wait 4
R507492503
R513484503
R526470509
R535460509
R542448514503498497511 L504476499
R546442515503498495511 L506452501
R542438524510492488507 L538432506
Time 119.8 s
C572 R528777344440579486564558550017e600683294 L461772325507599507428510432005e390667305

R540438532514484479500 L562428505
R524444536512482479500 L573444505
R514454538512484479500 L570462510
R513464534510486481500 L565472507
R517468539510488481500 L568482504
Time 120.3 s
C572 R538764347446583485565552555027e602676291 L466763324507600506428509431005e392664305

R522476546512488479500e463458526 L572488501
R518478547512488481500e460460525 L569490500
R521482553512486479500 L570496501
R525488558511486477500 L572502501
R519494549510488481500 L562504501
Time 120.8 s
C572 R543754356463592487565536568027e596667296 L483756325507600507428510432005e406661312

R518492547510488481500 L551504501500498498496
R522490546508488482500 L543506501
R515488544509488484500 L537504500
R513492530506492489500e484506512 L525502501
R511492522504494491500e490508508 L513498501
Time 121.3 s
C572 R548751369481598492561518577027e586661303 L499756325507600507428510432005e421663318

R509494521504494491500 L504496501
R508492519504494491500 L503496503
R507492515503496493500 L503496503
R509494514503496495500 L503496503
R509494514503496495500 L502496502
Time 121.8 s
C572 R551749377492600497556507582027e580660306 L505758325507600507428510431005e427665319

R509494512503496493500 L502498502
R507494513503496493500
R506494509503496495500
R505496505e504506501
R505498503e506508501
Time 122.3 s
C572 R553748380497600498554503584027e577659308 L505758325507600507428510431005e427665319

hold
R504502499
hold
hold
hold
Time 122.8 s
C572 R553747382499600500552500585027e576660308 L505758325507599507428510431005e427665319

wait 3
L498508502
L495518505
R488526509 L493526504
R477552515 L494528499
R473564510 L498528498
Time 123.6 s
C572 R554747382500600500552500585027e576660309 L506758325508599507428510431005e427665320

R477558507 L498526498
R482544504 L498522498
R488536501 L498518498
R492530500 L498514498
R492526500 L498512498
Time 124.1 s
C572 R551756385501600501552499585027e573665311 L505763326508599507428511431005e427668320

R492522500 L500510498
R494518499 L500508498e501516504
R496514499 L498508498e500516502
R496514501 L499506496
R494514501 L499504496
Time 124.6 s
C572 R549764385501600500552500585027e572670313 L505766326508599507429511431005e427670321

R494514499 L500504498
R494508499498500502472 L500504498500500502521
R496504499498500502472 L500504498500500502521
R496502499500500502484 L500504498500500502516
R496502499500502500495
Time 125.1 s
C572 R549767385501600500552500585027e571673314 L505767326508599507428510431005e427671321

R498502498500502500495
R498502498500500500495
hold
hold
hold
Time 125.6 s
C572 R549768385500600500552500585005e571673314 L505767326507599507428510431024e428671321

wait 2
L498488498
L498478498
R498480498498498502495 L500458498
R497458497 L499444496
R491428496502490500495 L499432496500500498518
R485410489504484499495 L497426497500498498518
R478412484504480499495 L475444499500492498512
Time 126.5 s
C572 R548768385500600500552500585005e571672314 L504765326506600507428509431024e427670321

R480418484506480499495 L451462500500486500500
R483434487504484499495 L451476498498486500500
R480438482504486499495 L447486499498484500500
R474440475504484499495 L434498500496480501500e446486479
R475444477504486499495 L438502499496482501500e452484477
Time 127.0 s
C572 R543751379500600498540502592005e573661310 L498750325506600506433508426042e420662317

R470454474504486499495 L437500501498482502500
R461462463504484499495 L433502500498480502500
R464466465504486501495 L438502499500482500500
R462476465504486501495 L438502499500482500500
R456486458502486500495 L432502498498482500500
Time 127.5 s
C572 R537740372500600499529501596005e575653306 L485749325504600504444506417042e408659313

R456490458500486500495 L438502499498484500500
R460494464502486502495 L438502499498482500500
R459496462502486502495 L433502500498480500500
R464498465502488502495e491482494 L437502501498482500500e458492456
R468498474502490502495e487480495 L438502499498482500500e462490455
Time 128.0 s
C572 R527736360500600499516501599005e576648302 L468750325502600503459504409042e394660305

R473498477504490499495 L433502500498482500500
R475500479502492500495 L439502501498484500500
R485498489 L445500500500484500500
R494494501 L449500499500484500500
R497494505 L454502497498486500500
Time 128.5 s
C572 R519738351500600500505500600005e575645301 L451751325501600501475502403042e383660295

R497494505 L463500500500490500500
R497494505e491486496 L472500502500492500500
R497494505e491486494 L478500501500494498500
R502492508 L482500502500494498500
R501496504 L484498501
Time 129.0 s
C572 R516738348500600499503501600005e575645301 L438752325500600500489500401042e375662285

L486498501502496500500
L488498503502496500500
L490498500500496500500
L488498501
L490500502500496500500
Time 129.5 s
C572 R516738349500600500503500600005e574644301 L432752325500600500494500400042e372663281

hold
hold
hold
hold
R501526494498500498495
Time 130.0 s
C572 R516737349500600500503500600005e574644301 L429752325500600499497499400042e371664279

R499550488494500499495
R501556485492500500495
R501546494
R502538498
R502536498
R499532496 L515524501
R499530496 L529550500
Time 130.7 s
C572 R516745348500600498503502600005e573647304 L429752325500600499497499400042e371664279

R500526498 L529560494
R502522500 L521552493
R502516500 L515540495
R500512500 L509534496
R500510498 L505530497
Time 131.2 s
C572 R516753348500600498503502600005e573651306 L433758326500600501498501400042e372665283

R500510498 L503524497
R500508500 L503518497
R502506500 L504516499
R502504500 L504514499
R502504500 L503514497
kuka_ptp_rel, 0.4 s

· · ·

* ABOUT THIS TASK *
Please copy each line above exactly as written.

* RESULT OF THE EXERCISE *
wait 4
R507492503
R513484503
R526470509
R535460509
R542448514503498497511 L504476499
R546442515503498495511 L506452501
R542438524510492488507 L538432506
Time 119.8 s
C572 R528777344440579486564558550017e600683294 L461772325507599507428510432005e390667305

R540438532514484479500 L562428505
R524444536512482479500 L573444505
R514454538512484479500 L570462510
R513464534510486481500 L565472507
R517468539510488481500 L568482504
Time 120.3 s
C572 R538764347446583485565552555027e602676291 L466763324507600506428509431005e392664305

R522476546512488479500e463458526 L572488501
R518478547512488481500e460460525 L569490500
R521482553512486479500 L570496501
R525488558511486477500 L572502501
R519494549510488481500 L562504501
Time 120.8 s
C572 R543754356463592487565536568027e596667296 L483756325507600507428510432005e406661312

R518492547510488481500 L551504501500498498496
R522490546508488482500 L543506501
R515488544509488484500 L537504500
R513492530506492489500e484506512 L525502501
R511492522504494491500e490508508 L513498501
Time 121.3 s
C572 R548751369481598492561518577027e586661303 L499756325507600507428510432005e421663318

R509494521504494491500 L504496501
R508492519504494491500 L503496503
R507492515503496493500 L503496503
R509494514503496495500 L503496503
R509494514503496495500 L502496502
Time 121.8 s
C572 R551749377492600497556507582027e580660306 L505758325507600507428510431005e427665319

R509494512503496493500 L502498502
R507494513503496493500
R506494509503496495500
R505496505e504506501
R505498503e506508501
Time 122.3 s
C572 R553748380497600498554503584027e577659308 L505758325507600507428510431005e427665319

hold
R504502499
hold
hold
hold
Time 122.8 s
C572 R553747382499600500552500585027e576660308 L505758325507599507428510431005e427665319

wait 3
L498508502
L495518505
R488526509 L493526504
R477552515 L494528499
R473564510 L498528498
Time 123.6 s
C572 R554747382500600500552500585027e576660309 L506758325508599507428510431005e427665320

R477558507 L498526498
R482544504 L498522498
R488536501 L498518498
R492530500 L498514498
R492526500 L498512498
Time 124.1 s
C572 R551756385501600501552499585027e573665311 L505763326508599507428511431005e427668320

R492522500 L500510498
R494518499 L500508498e501516504
R496514499 L498508498e500516502
R496514501 L499506496
R494514501 L499504496
Time 124.6 s
C572 R549764385501600500552500585027e572670313 L505766326508599507429511431005e427670321

R494514499 L500504498
R494508499498500502472 L500504498500500502521
R496504499498500502472 L500504498500500502521
R496502499500500502484 L500504498500500502516
R496502499500502500495
Time 125.1 s
C572 R549767385501600500552500585027e571673314 L505767326508599507428510431005e427671321

R498502498500502500495
R498502498500500500495
hold
hold
hold
Time 125.6 s
C572 R549768385500600500552500585005e571673314 L505767326507599507428510431024e428671321

wait 2
L498488498
L498478498
R498480498498498502495 L500458498
R497458497 L499444496
R491428496502490500495 L499432496500500498518
R485410489504484499495 L497426497500498498518
R478412484504480499495 L475444499500492498512
Time 126.5 s
C572 R548768385500600500552500585005e571672314 L504765326506600507428509431024e427670321

R480418484506480499495 L451462500500486500500
R483434487504484499495 L451476498498486500500
R480438482504486499495 L447486499498484500500
R474440475504484499495 L434498500496480501500e446486479
R475444477504486499495 L438502499496482501500e452484477
Time 127.0 s
C572 R543751379500600498540502592005e573661310 L498750325506600506433508426042e420662317

R470454474504486499495 L437500501498482502500
R461462463504484499495 L433502500498480502500
R464466465504486501495 L438502499500482500500
R462476465504486501495 L438502499500482500500
R456486458502486500495 L432502498498482500500
Time 127.5 s
C572 R537740372500600499529501596005e575653306 L485749325504600504444506417042e408659313

R456490458500486500495 L438502499498484500500
R460494464502486502495 L438502499498482500500
R459496462502486502495 L433502500498480500500
R464498465502488502495e491482494 L437502501498482500500e458492456
R468498474502490502495e487480495 L438502499498482500500e462490455
Time 128.0 s
C572 R527736360500600499516501599005e576648302 L468750325502600503459504409042e394660305

R473498477504490499495 L433502500498482500500
R475500479502492500495 L439502501498484500500
R485498489 L445500500500484500500
R494494501 L449500499500484500500
R497494505 L454502497498486500500
Time 128.5 s
C572 R519738351500600500505500600005e575645301 L451751325501600501475502403042e383660295

R497494505 L463500500500490500500
R497494505e491486496 L472500502500492500500
R497494505e491486494 L478500501500494498500
R502492508 L482500502500494498500
R501496504 L484498501
Time 129.0 s
C572 R516738348500600499503501600005e575645301 L438752325500600500489500401042e375662285

L486498501502496500500
L488498503502496500500
L490498500500496500500
L488498501
L490500502500496500500
Time 129.5 s
C572 R516738349500600500503500600005e574644301 L432752325500600500494500400042e372663281

hold
hold
hold
hold
R501526494498500498495
Time 130.0 s
C572 R516737349500600500503500600005e574644301 L429752325500600499497499400042e371664279

R499550488494500499495
R501556485492500500495
R501546494
R502538498
R502536498
R499532496 L515524501
R499530496 L529550500
Time 130.7 s
C572 R516745348500600498503502600005e573647304 L429752325500600499497499400042e371664279

R500526498 L529560494
R502522500 L521552493
R502516500 L515540495
R500512500 L509534496
R500510498 L505530497
Time 131.2 s
C572 R516753348500600498503502600005e573651306 L433758326500600501498501400042e372665283

R500510498 L503524497
R500508500 L503518497
R502506500 L504516499
R502504500 L504514499
R502504500 L503514497
kuka_ptp_rel, 0.4 s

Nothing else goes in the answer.